Выбрать главу

Словом, я уезжал в Рим, и все бы шло своим чередом, если бы отец, внезапно забыв про гордость, не решил проводить меня на вокзал и дождаться на перроне отправления поезда. Это обернулось долгим, изматывающим ожиданием. Широкое отцовское лицо пылало из-за того, что он еле сдерживал слезы. Мы, как обычно, молча глядели друг на друга, но я-то знал, что мы прощаемся навсегда; оставалось только молиться, чтобы поезд как можно скорее тронулся и отец перестал смотреть на меня с отчаяньем, которого я у него никогда не видел. Он застыл на перроне, впервые оказавшись ниже меня, – я заметил, насколько поредели волосы на голове, которой он беспрерывно крутил, поглядывая на светофор в конце платформы. Крупное тело замерло, отец слегка расставил ноги, словно готовясь выдержать сильный толчок, ладони грузами лежали в карманах пальто, на глазах выступили слезы, лицо побагровело. Пока до меня наконец-то доходило, что быть единственным сыном, наследником, что-то да значит, пока я собирался раскрыть рот и крикнуть отцу, что сейчас сойду и мы придумаем, как наладить, а не разрушить нашу жизнь, поезд дернулся и поехал. Так, снова в полном молчании, меня оторвали от отца. Когда поезд тронулся, я увидел, как его крупное тело затряслось. Я удалялся, он становился все меньше и меньше. Он не пошевелился, не помахал мне рукой. А потом и вовсе пропал.

Уважаемое положение я занимал недолго. Через год меня уволили – хотя, если честно, могли сделать это и раньше. От мелкого пассива римской редакции избавились в самую последнюю очередь, незадолго до того, как журнал отдал концы вместе с породившим его экономическим чудом. Контора, где я трудился – добывал для журнала кой-какую рекламу и периодически строчил статейки, чтобы потрафить врачам с их необъяснимой любовью к литературе, – представляла собой обставленную мебелью с обивкой из красного штофа комнату на вилле эпохи Умберто Первого, расположенной сразу за Тибром.

Владельцем виллы был граф Джованни Рубино ди Сант'Элиа, почтенный пятидесятилетний синьор, державшийся непринужденно, хотя чуть манерно. Поначалу он сохранял дистанцию и приходил только распахнуть дверь в сад, чтобы я насладился ароматом сирени, но потом все чаще усаживался в кресло напротив моего стола и вел неспешные беседы, становившиеся тем фамильярнее, чем откровеннее он рассказывал о своем финансовом положении. Когда он признался, что окончательно разорен, мы перешли на «ты».

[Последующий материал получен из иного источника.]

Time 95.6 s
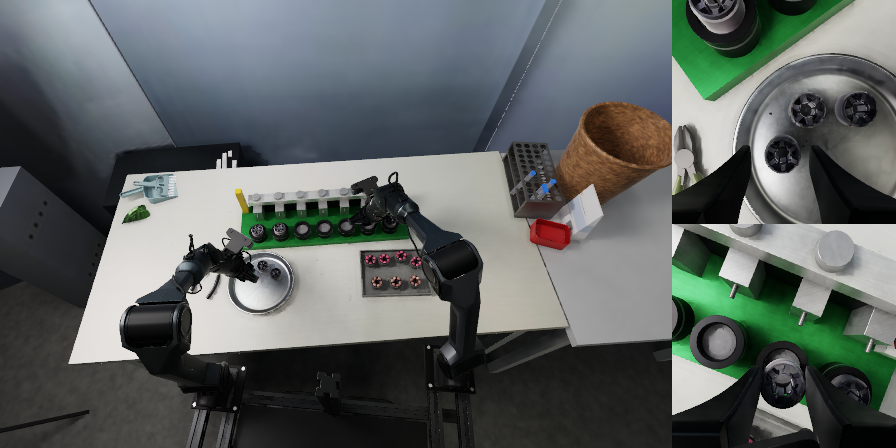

Граф жил с женой, полноватой блондинкой, которая из-за мужней бедности пряталась в задней части дома; она впускала только посыльного от булочника, но как-то раз, открыв дверь, обнаружила перед собой человека, который пришел забрать за долги великолепный золоченый стол из гостиной, и с тех пор мне приходилось разыгрывать роль недалекого графского секретаря. Впрочем, я делал это охотно. Прежде всего ради графа. Мне нравилось смотреть, как он заходит ко мне, поглаживая седые виски, резко встряхивает руками, и из рукавов пиджака появляются белоснежные манжеты рубашки. «Ну что? – интересовался он. – Как дела? Трудимся?» Я закрывал пишущую машинку чехлом и доставал бутылку. В отличие от миланцев он никогда не говорил о своих денежных затруднениях, лишь о приятном – об аристократах, знаменитостях, но чаще – о женщинах и лошадях. Иногда, поблескивая глазами, рассказывал пошлые анекдоты.

С наступлением лета мы завели обычай перемещаться в гостиную: когда солнце уходило из этой части дома, среди стен, хранящих светлые следы вынесенной мебели, граф играл на рояле «Стейнвей», а я слушал, утонув в подушках последнего оставшегося дивана. Каждый день, как только до меня долетали первые ноты, я звонил в бар, заказывал холодного пива и шел к хозяину. Он уже сидел за роялем с потерянным видом. На графе был поношенный шелковый халат, он перебирал старый репертуар – песенки, которые я слышал от мамы, мелодии Гершвина и Коула Портера; больше всего он любил старую американскую песню «Роберта». Иногда мы пели вместе.